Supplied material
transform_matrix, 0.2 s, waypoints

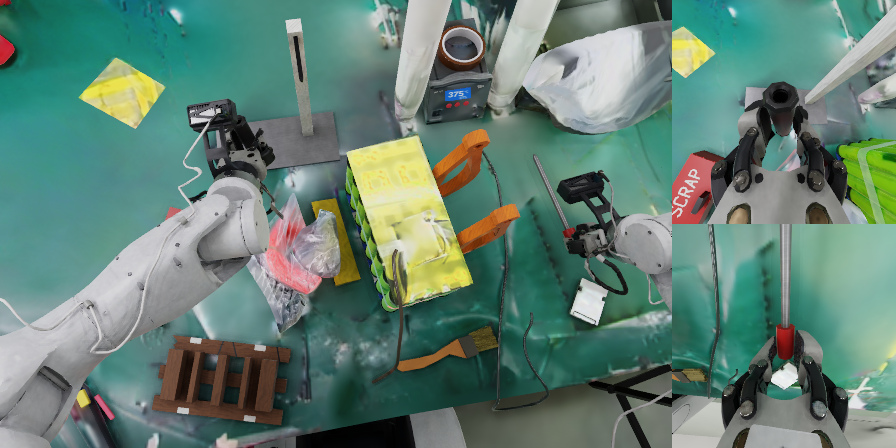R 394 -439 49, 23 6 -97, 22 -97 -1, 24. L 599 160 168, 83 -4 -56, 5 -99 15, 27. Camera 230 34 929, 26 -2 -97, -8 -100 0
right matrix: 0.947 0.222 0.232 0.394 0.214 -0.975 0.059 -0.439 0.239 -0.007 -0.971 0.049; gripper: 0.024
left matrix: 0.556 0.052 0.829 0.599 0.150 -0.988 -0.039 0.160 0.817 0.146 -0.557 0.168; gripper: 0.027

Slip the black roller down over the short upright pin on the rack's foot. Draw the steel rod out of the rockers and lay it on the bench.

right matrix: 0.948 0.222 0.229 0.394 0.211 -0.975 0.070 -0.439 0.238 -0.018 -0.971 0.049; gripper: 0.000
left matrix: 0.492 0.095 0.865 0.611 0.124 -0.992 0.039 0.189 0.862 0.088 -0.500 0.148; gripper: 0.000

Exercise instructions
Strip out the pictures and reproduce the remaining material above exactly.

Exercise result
transform_matrix, 0.2 s, waypoints

R 394 -439 49, 23 6 -97, 22 -97 -1, 24. L 599 160 168, 83 -4 -56, 5 -99 15, 27. Camera 230 34 929, 26 -2 -97, -8 -100 0
right matrix: 0.947 0.222 0.232 0.394 0.214 -0.975 0.059 -0.439 0.239 -0.007 -0.971 0.049; gripper: 0.024
left matrix: 0.556 0.052 0.829 0.599 0.150 -0.988 -0.039 0.160 0.817 0.146 -0.557 0.168; gripper: 0.027

Slip the black roller down over the short upright pin on the rack's foot. Draw the steel rod out of the rockers and lay it on the bench.

right matrix: 0.948 0.222 0.229 0.394 0.211 -0.975 0.070 -0.439 0.238 -0.018 -0.971 0.049; gripper: 0.000
left matrix: 0.492 0.095 0.865 0.611 0.124 -0.992 0.039 0.189 0.862 0.088 -0.500 0.148; gripper: 0.000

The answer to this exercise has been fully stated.